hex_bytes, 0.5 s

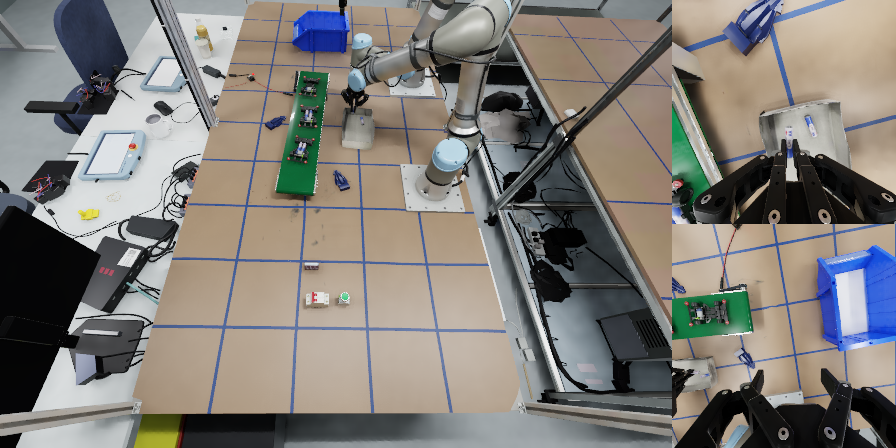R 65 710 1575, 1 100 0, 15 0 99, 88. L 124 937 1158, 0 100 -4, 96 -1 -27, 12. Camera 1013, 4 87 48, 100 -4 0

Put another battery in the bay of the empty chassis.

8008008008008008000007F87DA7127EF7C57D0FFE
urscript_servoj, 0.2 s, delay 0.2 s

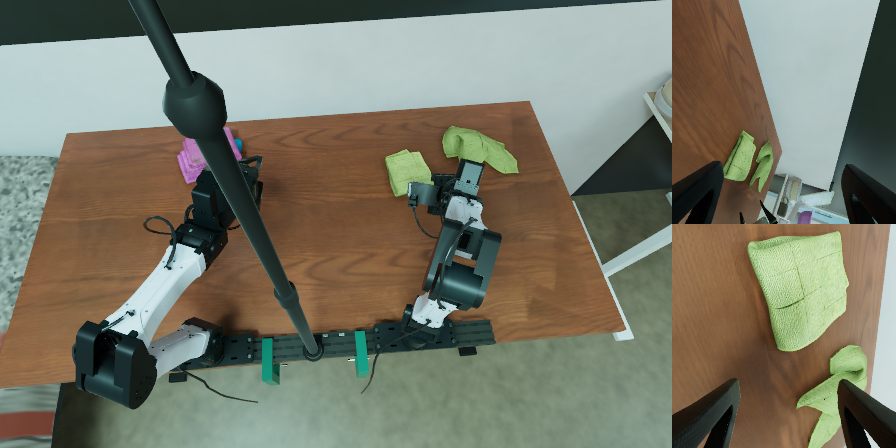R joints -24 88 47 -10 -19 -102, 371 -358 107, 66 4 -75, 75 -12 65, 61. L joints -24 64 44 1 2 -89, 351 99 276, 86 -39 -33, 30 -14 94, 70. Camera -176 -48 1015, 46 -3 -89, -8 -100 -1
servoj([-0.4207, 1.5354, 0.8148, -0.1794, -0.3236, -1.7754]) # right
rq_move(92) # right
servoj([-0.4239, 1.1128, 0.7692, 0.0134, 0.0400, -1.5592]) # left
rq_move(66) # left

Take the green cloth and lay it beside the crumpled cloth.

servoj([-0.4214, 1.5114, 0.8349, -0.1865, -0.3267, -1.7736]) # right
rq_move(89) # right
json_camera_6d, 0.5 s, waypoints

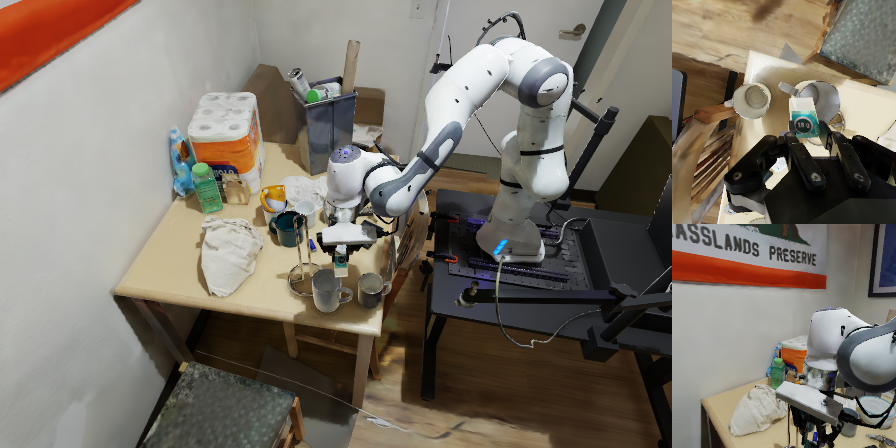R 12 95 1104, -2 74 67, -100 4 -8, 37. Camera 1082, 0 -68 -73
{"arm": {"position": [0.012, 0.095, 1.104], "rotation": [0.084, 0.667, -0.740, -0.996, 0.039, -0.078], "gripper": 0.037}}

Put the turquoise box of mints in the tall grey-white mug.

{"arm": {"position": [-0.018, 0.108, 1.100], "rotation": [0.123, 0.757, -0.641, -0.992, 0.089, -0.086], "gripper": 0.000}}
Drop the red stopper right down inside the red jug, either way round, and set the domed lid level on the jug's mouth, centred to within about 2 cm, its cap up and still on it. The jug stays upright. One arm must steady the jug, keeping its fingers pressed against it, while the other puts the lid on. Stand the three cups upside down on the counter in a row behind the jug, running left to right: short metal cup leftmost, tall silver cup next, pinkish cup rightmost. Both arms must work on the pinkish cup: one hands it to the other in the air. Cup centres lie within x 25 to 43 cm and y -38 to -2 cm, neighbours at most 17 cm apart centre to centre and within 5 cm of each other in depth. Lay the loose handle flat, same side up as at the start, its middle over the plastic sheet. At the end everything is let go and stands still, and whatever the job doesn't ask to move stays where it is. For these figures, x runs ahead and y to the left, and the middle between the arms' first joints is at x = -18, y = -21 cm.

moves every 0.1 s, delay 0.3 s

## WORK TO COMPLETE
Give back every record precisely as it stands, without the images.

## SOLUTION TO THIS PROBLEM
hex_bytes, 0.5 s

R 65 710 1575, 1 100 0, 15 0 99, 88. L 124 937 1158, 0 100 -4, 96 -1 -27, 12. Camera 1013, 4 87 48, 100 -4 0

Put another battery in the bay of the empty chassis.

8008008008008008000007F87DA7127EF7C57D0FFE
urscript_servoj, 0.2 s, delay 0.2 s

R joints -24 88 47 -10 -19 -102, 371 -358 107, 66 4 -75, 75 -12 65, 61. L joints -24 64 44 1 2 -89, 351 99 276, 86 -39 -33, 30 -14 94, 70. Camera -176 -48 1015, 46 -3 -89, -8 -100 -1
servoj([-0.4207, 1.5354, 0.8148, -0.1794, -0.3236, -1.7754]) # right
rq_move(92) # right
servoj([-0.4239, 1.1128, 0.7692, 0.0134, 0.0400, -1.5592]) # left
rq_move(66) # left

Take the green cloth and lay it beside the crumpled cloth.

servoj([-0.4214, 1.5114, 0.8349, -0.1865, -0.3267, -1.7736]) # right
rq_move(89) # right
json_camera_6d, 0.5 s, waypoints

R 12 95 1104, -2 74 67, -100 4 -8, 37. Camera 1082, 0 -68 -73
{"arm": {"position": [0.012, 0.095, 1.104], "rotation": [0.084, 0.667, -0.740, -0.996, 0.039, -0.078], "gripper": 0.037}}

Put the turquoise box of mints in the tall grey-white mug.

{"arm": {"position": [-0.018, 0.108, 1.100], "rotation": [0.123, 0.757, -0.641, -0.992, 0.089, -0.086], "gripper": 0.000}}
Drop the red stopper right down inside the red jug, either way round, and set the domed lid level on the jug's mouth, centred to within about 2 cm, its cap up and still on it. The jug stays upright. One arm must steady the jug, keeping its fingers pressed against it, while the other puts the lid on. Stand the three cups upside down on the counter in a row behind the jug, running left to right: short metal cup leftmost, tall silver cup next, pinkish cup rightmost. Both arms must work on the pinkish cup: one hands it to the other in the air. Cup centres lie within x 25 to 43 cm and y -38 to -2 cm, neighbours at most 17 cm apart centre to centre and within 5 cm of each other in depth. Lay the loose handle flat, same side up as at the start, its middle over the plastic sheet. At the end everything is let go and stands still, and whatever the job doesn't ask to move stays where it is. For these figures, x runs ahead and y to the left, and the middle between the arms' first joints is at x = -18, y = -21 cm.

moves every 0.1 s, delay 0.3 s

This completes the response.